Beyond object method dispatch, lambda passing style would be another source of unstable transfer points. Custom lambdas passed into central utilities are often per-use closures. On the upside, the actual function that will be called is hoisted all the way up to an input parameter, which again would be an ideal for software injecting “upcoming|next EBB” hints into the prefetcher.
For context, how many cycles ahead of an exit would the exit table need to be notified in order to prefetch code from cache to execute without any stalls? I suspect this would vary between family members. If it’s under 10, I would imagine software hints could eliminate stalls for many truly unstable dispatched exits.

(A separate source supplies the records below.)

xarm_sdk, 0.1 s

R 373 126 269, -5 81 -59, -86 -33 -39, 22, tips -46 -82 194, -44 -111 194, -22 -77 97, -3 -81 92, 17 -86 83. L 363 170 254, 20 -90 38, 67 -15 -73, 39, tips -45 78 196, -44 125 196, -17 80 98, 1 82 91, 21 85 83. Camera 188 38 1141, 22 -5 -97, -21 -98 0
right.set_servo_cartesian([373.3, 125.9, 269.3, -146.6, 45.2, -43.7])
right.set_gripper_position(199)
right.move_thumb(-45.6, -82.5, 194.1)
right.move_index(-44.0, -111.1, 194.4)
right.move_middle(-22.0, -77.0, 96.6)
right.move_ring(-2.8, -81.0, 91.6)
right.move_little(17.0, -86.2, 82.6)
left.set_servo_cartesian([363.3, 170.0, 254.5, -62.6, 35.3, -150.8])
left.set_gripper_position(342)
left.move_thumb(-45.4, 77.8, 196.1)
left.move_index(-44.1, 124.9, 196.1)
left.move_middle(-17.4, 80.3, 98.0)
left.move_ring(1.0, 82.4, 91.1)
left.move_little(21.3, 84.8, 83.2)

I agree that DRAM latency isn’t worth considering in these optimization scenarios. However, if the 5-cycle mispredict penalties are a concern, the fact remains that the absolute correct target for fully dynamic dispatch should be available in the software view far enough ahead of the call in enough situations to be beneficial to the hardware mechanism. The problem is communicating it from software into hardware.
The Mill has software-controlled prefetching of data via speculation, but not software-controlled prefetching of code (that we’ve seen). If the hardware predictor consistently fails for a dispatched usage case, there’s no other way to update or augment its functionality.
Having a compiler decide between whether to generate preemptive dispatch hints vs letting the predictor attempt to compensate would probably best be left to runtime log feedback, and might not be used by all compilers. But not having that option at all seems to me to be missing functionality that manifests in penalizing dynamic code.
(Obviously, hopping through multiple layers of dynamic indirection quickly would likely cause stalls no matter the prefetch mechanism, but most dynamic designs boil down to just one indirection per function call.)